On September 29th Republic at Seven Corners is playing host to an event called Where the Wild Beers Are. They are calling it a “collaborative” festival for wild beer enthusiasts—think of it as a sort of potluck for wild beer. The cost to attend the event is $10 plus your beer contribution. For every 750 ml of sour beer you will receive 10 tickets for beer samples, assuring that everyone gets an equal amount to try. This is the 5th year that this event has taken place in the Twin Cities; bringing together fans of “wild or sour” beers—a style that originated in Belgium where wild yeast is introduced to the wort via open fermentation. Jeff Halvorson and Tim Stendahl are the men behind this event, as well as the one held in Brooklyn, New York.
The process of creating a sour or wild beer can be rather lengthy; often taking years for the beer to properly mature. Debuting at this year’s event will be Mark 1 and Mark 2, which are two special sour beers created by some of the previous year’s attendees from the bacteria and yeast left behind in the bottles at last year’s event.

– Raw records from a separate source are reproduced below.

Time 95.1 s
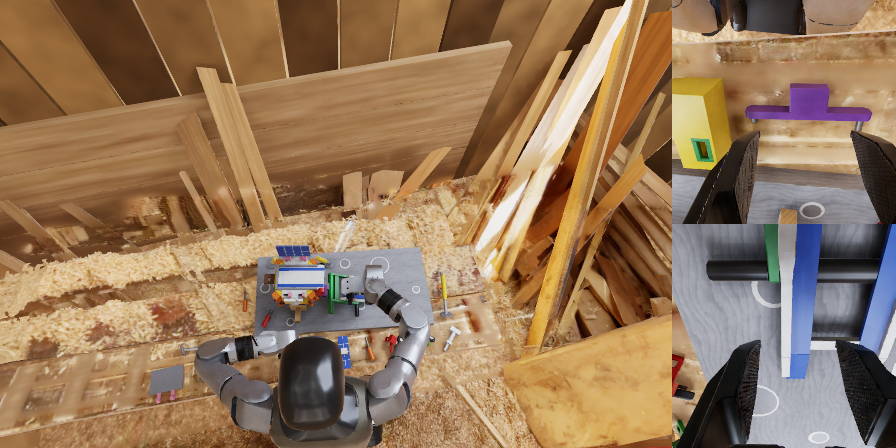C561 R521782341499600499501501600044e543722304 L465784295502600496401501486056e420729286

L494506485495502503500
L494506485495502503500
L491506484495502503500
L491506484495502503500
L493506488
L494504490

The ten-month old Mark 1 was made with white wine-soaked oak staves, while Mark 2 will feature cherries.
So, you may be asking yourself: Just what is a sour beer and what is the difference between regular and open fermentation?
According to University of Minnesota Associate Professor of Microbiology Jeff Gralnick, the difference between open fermentation and normal fermentation is all about how you “inoculate” the fermentation. “The open fermentation style in many cases is literally a fermentation vessel that you leave open to the air. Microbes floating around in the air (typically this can be around 100,00 per square meter) have a chance of landing into the vessel. The majority of things that land probably don't know how to live in this environment, but some of them do.”
One might wonder where an ideal place to execute an open style fermentation would be. “Sometimes these open fermentations are done in orchards, where the number of microbes who really like to ferment sugars can be higher in the air (think about rotting fruits, for example),” Jeff said. It may also be as simple as reusing your fermentation vessel, “In the next batch, the microbes can come from the nooks and crannies in the wooden vessel when it is reused.”
And just what, exactly, creates those unique, sour flavors? According to Jeff, “Often these wild microbes (both yeast and bacteria) make sour and funky tasting compounds in addition to ethanol, which an organism like Saccharomyces (the yeast species typically used in making beer) typically don't make.”